Clustering, unit level randomization, and insights from multisite trials

Another update to the previous post (link) on clustering of potential outcomes even when randomization occurs at the unit level within clusters: Researching the topic a bit more, I discovered that the literature on “multisite trials” addresses precisely these issues. E.g., this paper by Raudenbush and Liu (2000; link) examines consequences of site-level heterogeneity in outcomes and treatment effects. They formalize a balanced multisite experiment with an hierarchical linear model, $latex Y_{ij} = \beta_{0j} + \beta_{1j}X_{ij} + r_{ij}$ where $latex r_{ij} \sim i.i.d.N(0,\sigma^2)$, and $latex X_{ij}$ is a centered treatment variable (-0.5 for control, 0.5 for treated).
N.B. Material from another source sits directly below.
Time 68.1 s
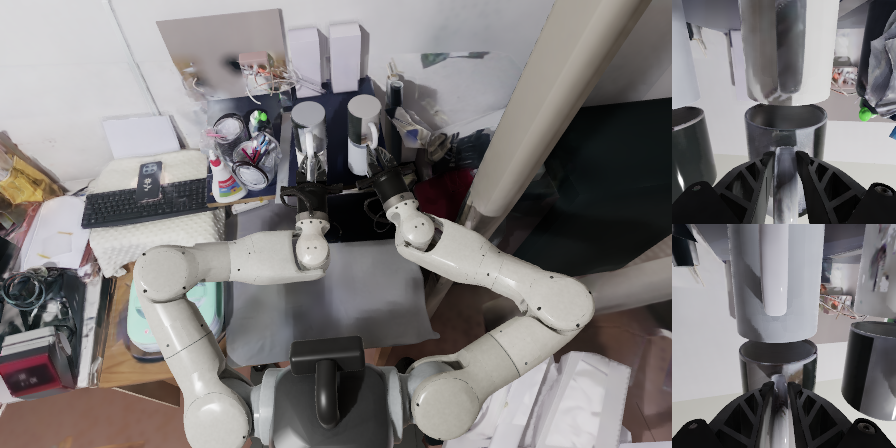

In this case, an unbiased estimator for the site-specific treatment effect, $latex \hat \beta_{1j}$, is given by the difference in means between treated and control at site $latex j$, and the variance of this estimator over repeated experiments in different sites is given by, $latex \tau_{11} + 4\sigma^2/n$, where $latex \tau_{11}$ is the variance of the $latex \beta_{1j}$’s over sites, and $latex n$ is the (constant) number of units at each site. Then, an unbiased estimator for the average treatment effect over all sites, $latex 1,\hdots,J$, is simply the average of these site-specific estimates, with variance $latex \frac{\tau_{11} + 4\sigma^2/n}{J}$. What distinguishes this model from the one that I examined in the previous post is that once the site-specific intercept is taken into account, there remains no residual clustering (hence the i.i.d. $latex r_{ij}$’s). Also, heterogeneity in treatment effects is expressed in terms of a simple random effect (implying constant within group correlation conditional on treatment status). These assumptions are what deliver the clean and simple expression of the variance of the site-specific treatment effect estimator, which may understate the variance in the situations that I examined where residual clustering was present. It would be useful to study how well this expression approximates what happens in the more complicated data generating process that I set up.